優しい風

榧倉 蓮

優しい風

「落ち着いて聞いてください。妹さんの余命はあと一年です。思い残すことが無いように望みは叶えてあげて下さい。」

一年前の医師の言葉を思い出す。


“望みを叶えてあげろ”だと?

妹が望んでるのは生きることだろ!

それを叶えるのは医者の仕事じゃねぇのかよ!

俺は、諦めて何もしない医者が大嫌いだった。


余命宣告の一年後の今、妹は寝たきりでいつ死んでもおかしくない状態だ。

名前を呼んでも目を覚まさない。


いつも、妹に支えられていた。部活で帰るのが遅くなっても夕食を待ってくれていた。朝、寝坊しそうなときは乱暴に起こしてくれた。

「ほんと兄ちゃんはあたしがいないと何にも出来ないんだから~、感謝してよー」

それが妹の口癖だった。思い出し、ハッとする。俺は今まで妹に感謝の言葉を伝えたことがあったのか...?

妹の病気に気づいてから俺は何してた?

ただ嘆いて、苛立ってただけじゃねぇか。

諦めて、何もしなかったやつは俺だった。今俺がやらなきゃならないことは何だ?


妹には生きていて欲しい。たとえ何を犠牲にしてでも。それが俺がするべき感謝だ。


“その願い聞いてやるよ、ただし対価は君の命ね。それと妹さんは君の記憶無くすよ。”

脳内に声が響く。

「本当に妹は助かるのかっ!!どうすればいい?」

“そうだな、君の家から君自信の痕跡を全て消してから妹さんの病室に来な。”

これは俺の都合の良い妄想かもしれない。でも助かる可能性があるのなら俺は!!



「消してきたぞ、俺の痕跡は多分残ってないはずだ。」

“今からやるけど、妹さんと話せる時間は5分だよ。それが終われば君は消える。”

「分かった。じゃあやってくれ...。」

妹の寝顔を見つめながらそう言った。



何か重要なことを忘れている気がする。胸に大きな穴が空いているような、そんな不安を拭えぬまま家に着く。幼い頃に両親を亡くしたので家には誰もいない。

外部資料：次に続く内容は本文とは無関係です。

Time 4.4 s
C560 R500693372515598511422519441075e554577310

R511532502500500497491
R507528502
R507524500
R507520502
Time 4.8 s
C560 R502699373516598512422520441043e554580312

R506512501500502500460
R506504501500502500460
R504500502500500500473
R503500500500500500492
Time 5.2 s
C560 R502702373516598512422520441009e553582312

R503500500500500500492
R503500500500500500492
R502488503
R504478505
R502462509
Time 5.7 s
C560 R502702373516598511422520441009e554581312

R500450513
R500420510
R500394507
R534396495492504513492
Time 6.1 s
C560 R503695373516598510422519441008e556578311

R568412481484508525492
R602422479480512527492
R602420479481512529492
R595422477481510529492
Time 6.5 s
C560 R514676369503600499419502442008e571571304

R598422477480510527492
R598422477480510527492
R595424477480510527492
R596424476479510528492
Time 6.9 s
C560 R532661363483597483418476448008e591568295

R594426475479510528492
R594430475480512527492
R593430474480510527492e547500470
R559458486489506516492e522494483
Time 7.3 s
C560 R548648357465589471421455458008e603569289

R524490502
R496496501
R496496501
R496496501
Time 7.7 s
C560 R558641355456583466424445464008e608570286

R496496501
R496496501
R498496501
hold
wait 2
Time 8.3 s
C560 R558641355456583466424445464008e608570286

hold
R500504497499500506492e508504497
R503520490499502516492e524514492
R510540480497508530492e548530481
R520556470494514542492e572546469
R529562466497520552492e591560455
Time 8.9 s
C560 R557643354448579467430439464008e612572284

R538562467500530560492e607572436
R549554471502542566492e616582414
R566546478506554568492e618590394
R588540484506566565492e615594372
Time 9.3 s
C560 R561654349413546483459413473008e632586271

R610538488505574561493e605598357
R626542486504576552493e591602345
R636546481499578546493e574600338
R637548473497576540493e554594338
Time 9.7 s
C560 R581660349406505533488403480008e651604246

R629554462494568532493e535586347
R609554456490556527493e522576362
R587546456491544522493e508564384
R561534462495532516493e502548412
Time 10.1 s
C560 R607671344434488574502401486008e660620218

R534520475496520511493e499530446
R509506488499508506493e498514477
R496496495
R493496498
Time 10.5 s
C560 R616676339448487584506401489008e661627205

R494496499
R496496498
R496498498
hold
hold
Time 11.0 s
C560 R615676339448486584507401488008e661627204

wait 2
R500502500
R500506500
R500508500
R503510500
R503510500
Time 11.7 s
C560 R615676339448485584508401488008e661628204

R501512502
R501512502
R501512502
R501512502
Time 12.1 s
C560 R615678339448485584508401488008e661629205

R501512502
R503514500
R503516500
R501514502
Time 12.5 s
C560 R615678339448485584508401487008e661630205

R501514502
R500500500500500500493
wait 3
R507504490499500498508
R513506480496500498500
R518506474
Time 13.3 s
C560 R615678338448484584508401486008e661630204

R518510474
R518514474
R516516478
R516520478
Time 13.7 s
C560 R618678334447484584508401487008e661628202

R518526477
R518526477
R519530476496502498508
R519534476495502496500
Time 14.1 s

一人暮らしには広い家だけど昔から一人だから寂しくは...ない。

最近、家の隅々から知らない人の物が出てくる。今日は洗濯機の裏からユニフォームが出てきた。

私はスポーツをしないので私のじゃない。

でもそれを見つけたとき、妙な懐かしさが心の穴を埋めた気がした。今度は空き部屋から片方だけの靴下が。一体何なんだろう。

「もぉー、だらしないな兄ちゃんは。」

?????私は何を言っているんだろう。

兄?私は一人っ子なのに。



「今までありがとな。兄として何にもしてやれなくてごめん。俺はお前が妹で本当によかった。たとえこの先お前に何があったとしても、俺は...お前を愛している。」

泣きながら私を抱きしめ、そう言った。

その後はただ沈黙が続いた。



目を覚ます。

懐かしい、夢を見た。

涙が止まらなかった。

「ほんとに...兄ちゃんのばか」

窓から吹き込む風が頬を撫でる。それは少女の心を癒すように懐かしい、優しい風だった。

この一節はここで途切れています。